The other Level 1 trauma center in Santa Clara County, Stanford Hospital, had the sixth highest trauma volume in the state last year with 3,291 patients.

County officials attribute the surge at Valley Medical Center to the seven-month closure of the trauma center at Regional Medical Center, the East San Jose hospital that had previously treated about a quarter of all trauma cases in the county.

Dr. Adella Garland, Valley Medical Center’s trauma medical director, who has worked at the hospital since 1999, said the hospital had roughly a 4% to 8% annual increase in trauma cases.

“This uptick (last year) definitely had to do with the abrupt closure of a trauma center in our county,” she said.

HCA Healthcare, one of the largest for-profit hospital chains in the nation, announced in early 2024 that it would close Regional Medical Center’s Level II trauma center later that year. It led to a more-than-year-long battle to preserve critical life-saving care on the East Side that ended with Santa Clara County purchasing the hospital from the health care giant for $150 million. The county took over operations and reopened the trauma center in April.

“There is a population in East San Jose who needs not only trauma services but other critical medical services, and they need to be able to get to a hospital,” Garland said of Regional Medical Center. “A lot of a neighbors in the East Side, it can take hours on a bus to get to us.”

Of the seven Bay Area trauma centers included in the data, only two hospitals in addition to Valley Medical had an increase in trauma patients from 2023 to 2024. Stanford saw a 4.5% increase, while John Muir Medical Center in Walnut Creek saw a 2.3% uptick.

Regional Medical Center, with the partial year closure of its trauma center, saw the sharpest decline with 49% fewer trauma cases in 2024 than the year prior. Zuckerberg San Francisco General Hospital and Highland Hospital in Oakland — the remaining Level I trauma centers in the Bay Area — saw a 14.2% and 4.8% decrease, respectively.

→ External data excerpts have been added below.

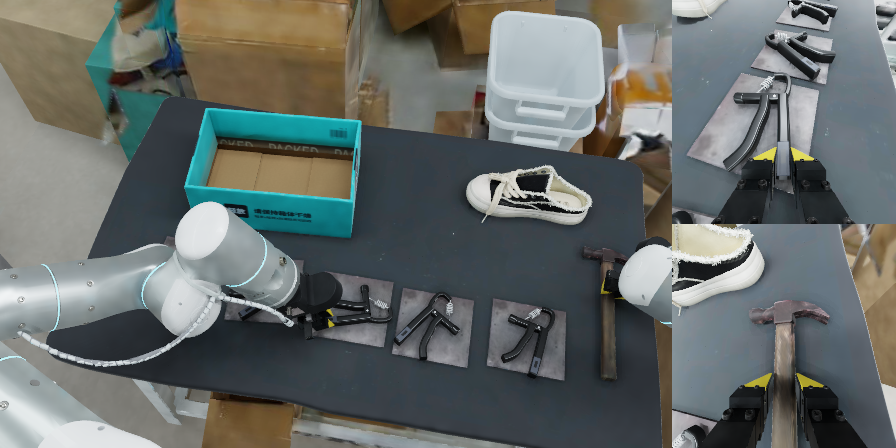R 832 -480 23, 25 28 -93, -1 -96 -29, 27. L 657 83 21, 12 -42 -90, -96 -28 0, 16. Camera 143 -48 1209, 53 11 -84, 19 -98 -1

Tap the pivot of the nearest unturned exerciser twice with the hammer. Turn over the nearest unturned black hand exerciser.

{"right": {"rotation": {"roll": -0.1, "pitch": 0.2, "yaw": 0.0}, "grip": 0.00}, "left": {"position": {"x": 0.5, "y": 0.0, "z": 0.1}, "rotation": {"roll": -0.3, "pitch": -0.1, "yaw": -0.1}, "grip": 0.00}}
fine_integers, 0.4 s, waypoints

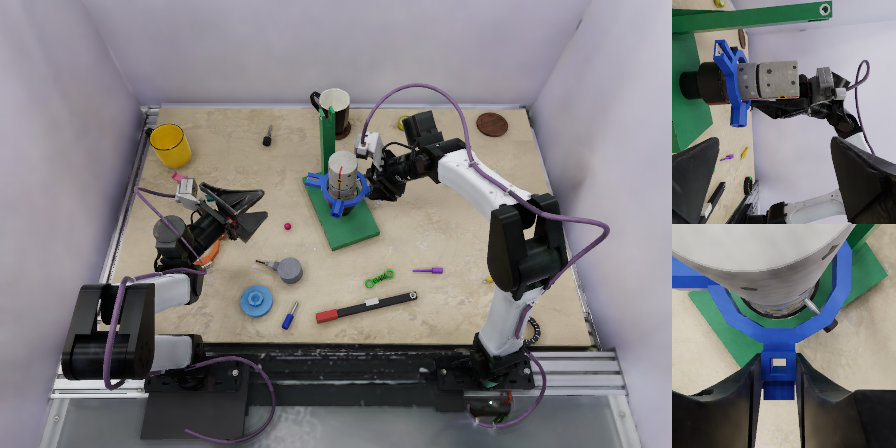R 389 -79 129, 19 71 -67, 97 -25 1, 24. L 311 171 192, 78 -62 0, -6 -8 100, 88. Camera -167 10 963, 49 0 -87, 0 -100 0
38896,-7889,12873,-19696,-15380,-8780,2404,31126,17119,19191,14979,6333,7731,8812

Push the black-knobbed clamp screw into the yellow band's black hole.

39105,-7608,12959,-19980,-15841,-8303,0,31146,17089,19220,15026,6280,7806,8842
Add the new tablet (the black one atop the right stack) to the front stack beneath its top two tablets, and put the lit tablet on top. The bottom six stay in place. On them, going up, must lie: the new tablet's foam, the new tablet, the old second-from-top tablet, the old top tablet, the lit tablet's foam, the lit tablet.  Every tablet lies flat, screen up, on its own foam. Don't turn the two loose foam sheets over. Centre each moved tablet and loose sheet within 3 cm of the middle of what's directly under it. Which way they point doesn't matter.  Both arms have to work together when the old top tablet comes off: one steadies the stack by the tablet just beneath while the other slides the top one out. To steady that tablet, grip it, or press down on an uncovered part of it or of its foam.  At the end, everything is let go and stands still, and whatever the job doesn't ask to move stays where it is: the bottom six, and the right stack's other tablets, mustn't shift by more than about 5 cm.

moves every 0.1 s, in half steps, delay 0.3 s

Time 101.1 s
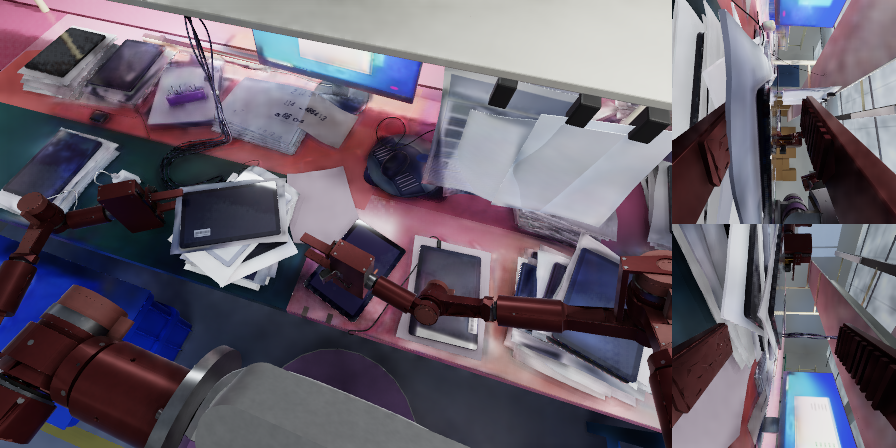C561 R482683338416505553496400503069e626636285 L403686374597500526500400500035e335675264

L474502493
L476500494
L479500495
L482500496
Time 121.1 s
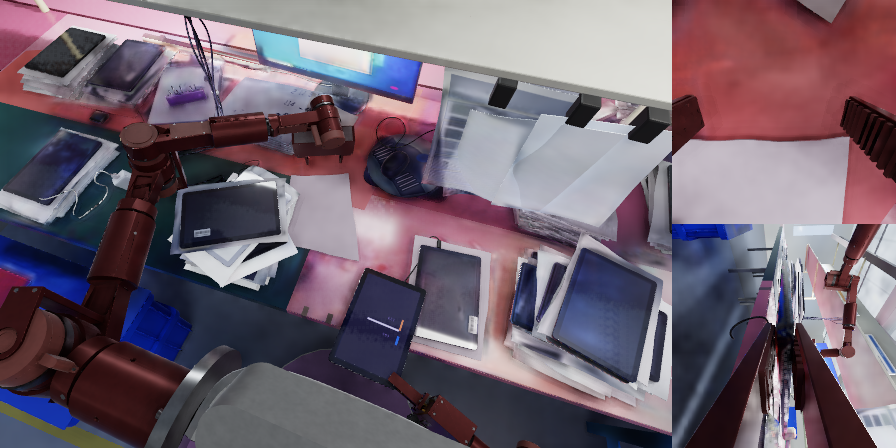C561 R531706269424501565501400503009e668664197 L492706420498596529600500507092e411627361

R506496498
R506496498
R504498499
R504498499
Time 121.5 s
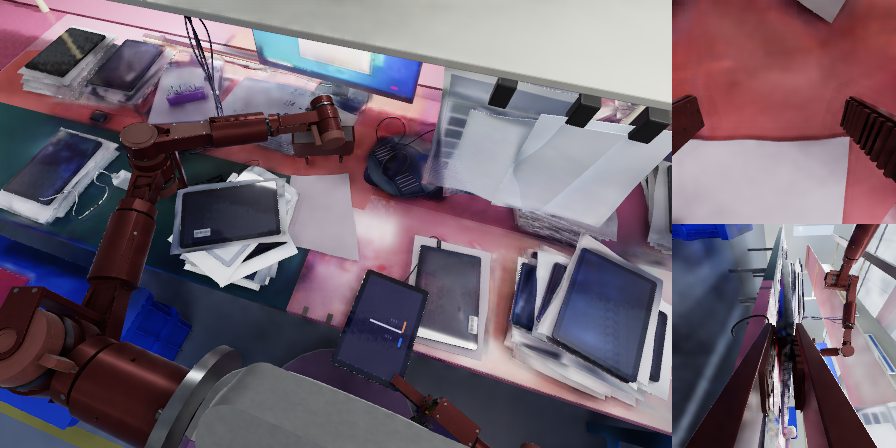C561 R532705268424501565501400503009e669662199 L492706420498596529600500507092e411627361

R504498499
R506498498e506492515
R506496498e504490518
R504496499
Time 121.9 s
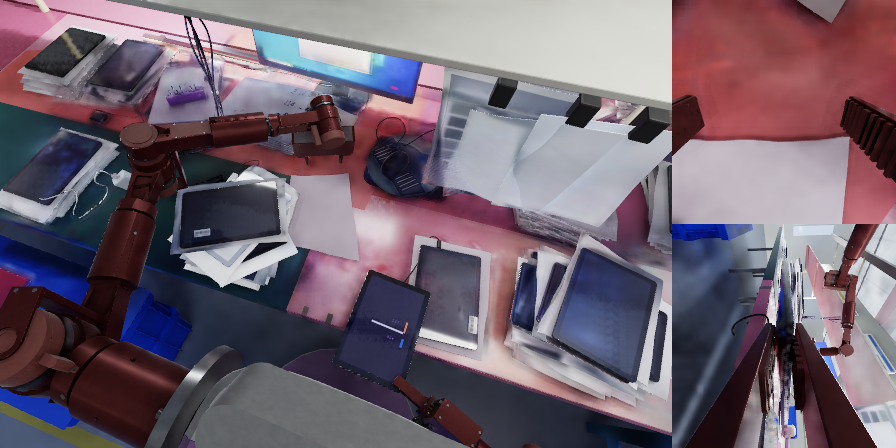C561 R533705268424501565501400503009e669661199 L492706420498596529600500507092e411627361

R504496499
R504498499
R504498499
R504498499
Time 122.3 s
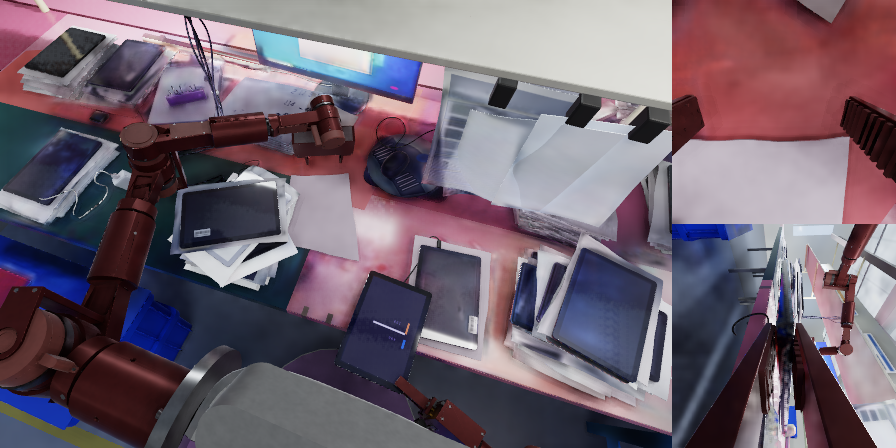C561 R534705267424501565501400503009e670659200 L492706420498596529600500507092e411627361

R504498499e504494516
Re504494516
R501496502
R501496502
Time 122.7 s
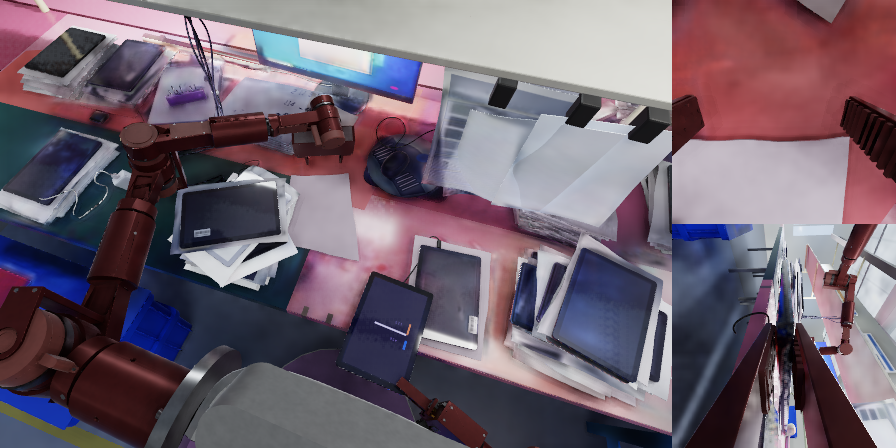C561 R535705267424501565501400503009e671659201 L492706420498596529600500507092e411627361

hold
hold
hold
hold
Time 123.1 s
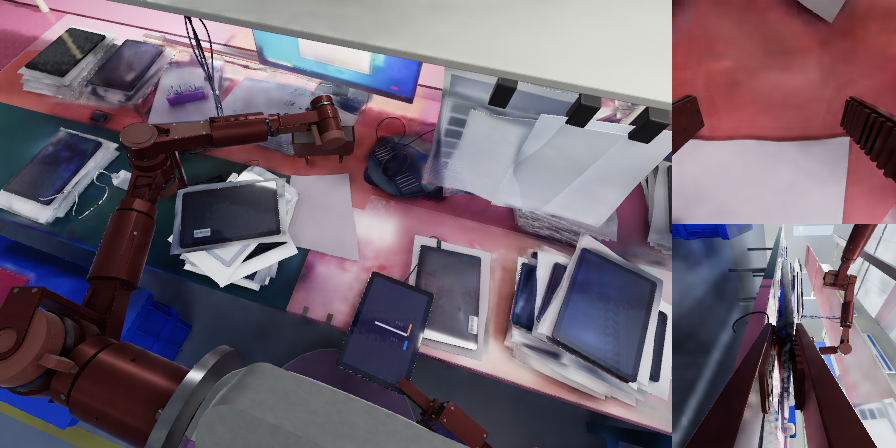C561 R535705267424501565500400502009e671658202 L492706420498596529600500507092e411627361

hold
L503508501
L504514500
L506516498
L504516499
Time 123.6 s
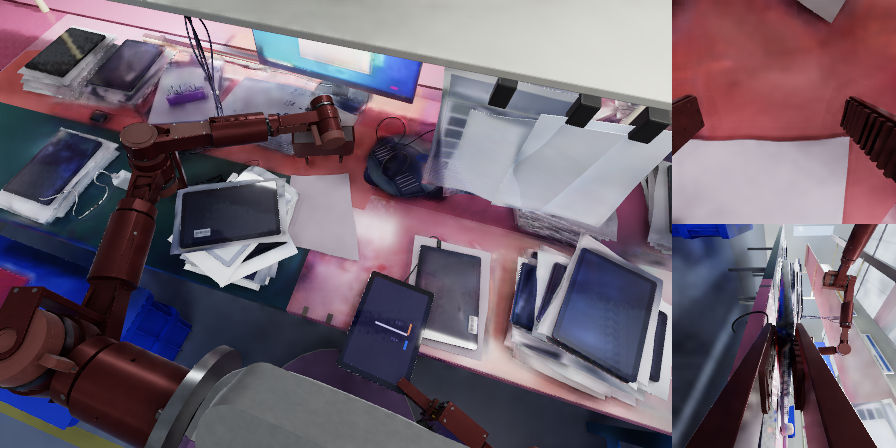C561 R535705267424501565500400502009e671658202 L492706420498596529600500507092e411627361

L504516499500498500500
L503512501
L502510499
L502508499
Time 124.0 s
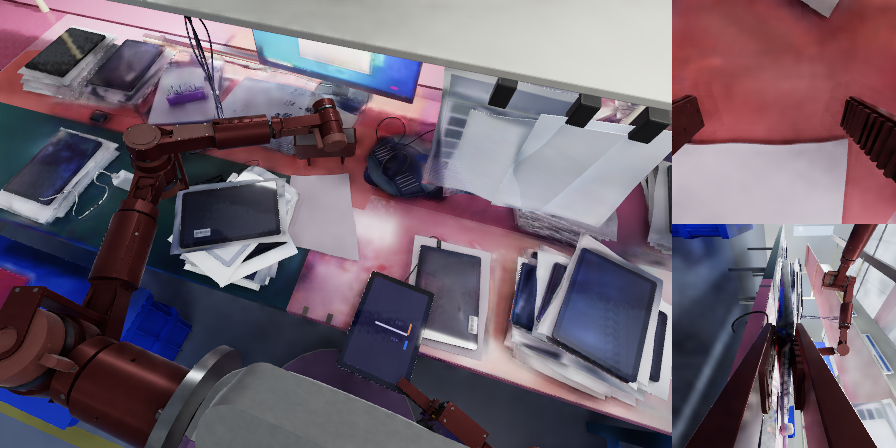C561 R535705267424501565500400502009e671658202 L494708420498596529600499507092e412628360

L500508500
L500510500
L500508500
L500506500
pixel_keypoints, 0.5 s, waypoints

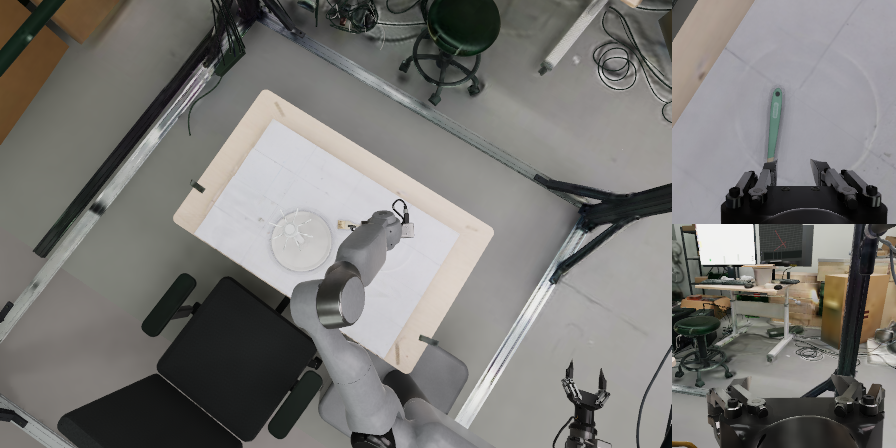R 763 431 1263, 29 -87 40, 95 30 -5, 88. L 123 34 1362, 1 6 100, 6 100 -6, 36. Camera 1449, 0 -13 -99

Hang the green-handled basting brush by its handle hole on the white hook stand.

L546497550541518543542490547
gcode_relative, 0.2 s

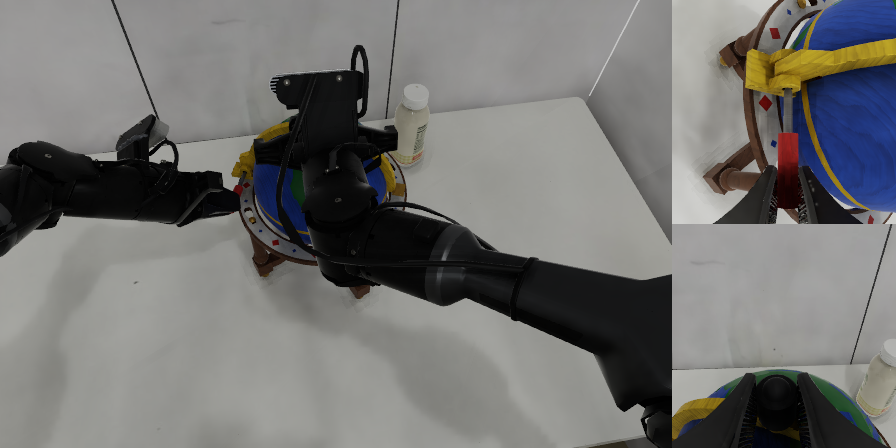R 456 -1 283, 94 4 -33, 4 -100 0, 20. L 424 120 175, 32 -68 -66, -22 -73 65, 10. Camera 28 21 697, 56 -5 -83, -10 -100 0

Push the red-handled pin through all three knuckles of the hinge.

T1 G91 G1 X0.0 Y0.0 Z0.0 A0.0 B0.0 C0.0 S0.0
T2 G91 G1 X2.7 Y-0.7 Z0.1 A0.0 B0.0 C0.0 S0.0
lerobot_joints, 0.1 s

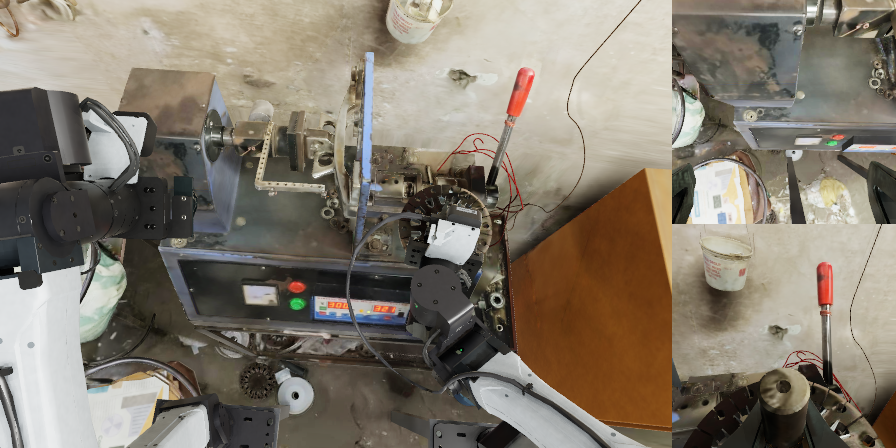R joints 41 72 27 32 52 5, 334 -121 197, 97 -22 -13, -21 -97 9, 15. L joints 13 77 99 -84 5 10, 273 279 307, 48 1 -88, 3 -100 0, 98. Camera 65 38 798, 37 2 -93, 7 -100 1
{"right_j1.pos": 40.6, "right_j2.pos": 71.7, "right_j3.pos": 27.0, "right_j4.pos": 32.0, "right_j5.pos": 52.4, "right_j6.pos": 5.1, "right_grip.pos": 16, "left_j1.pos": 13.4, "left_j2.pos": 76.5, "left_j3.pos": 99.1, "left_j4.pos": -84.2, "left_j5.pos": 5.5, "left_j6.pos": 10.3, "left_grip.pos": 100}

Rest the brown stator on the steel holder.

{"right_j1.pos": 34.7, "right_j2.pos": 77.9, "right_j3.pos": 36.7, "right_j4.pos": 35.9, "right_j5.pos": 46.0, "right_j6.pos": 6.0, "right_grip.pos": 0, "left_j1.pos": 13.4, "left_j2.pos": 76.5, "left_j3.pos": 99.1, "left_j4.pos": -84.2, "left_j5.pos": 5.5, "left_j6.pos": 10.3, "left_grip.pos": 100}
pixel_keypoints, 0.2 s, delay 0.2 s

Meanwhile, Santa Clara County is bracing for $4.4 billion in lost revenue through the 2029-2030 fiscal year due to federal cuts — largely to Medicaid, which will disproportionately impact the health care system as the program makes up more than 50% of the system’s revenues. The county will be asking voters in November to approve a five-eights-of-a-cent sales tax increase to help backfill some of the lost dollars.

“Santa Clara Valley Healthcare is the backbone of safety net and emergency care for our community, providing critical, high-quality care at moments of tremendous crisis and need,” County Executive James Williams said in a statement. “As a Level 1 Trauma Center, Valley Medical Center plays an essential role in providing life-saving care to everyone in our community. The need for accessible, readily available trauma services is more important than ever.”

Garland told the Bay Area News Group that Valley Medical Center’s trauma volume has started to fall slightly since the county purchased Regional Medical Center, but not quite to the numbers it saw in 2023.

“This hospital has been here since the 1880s in some form or another and the county facilities that we know for 175 years. It’s just such an important part of the Valley,” she said. “It is uniquely focused on really bringing a high-quality of care for both emergency services and elective medical services to this Valley. I would consider it unmatched.”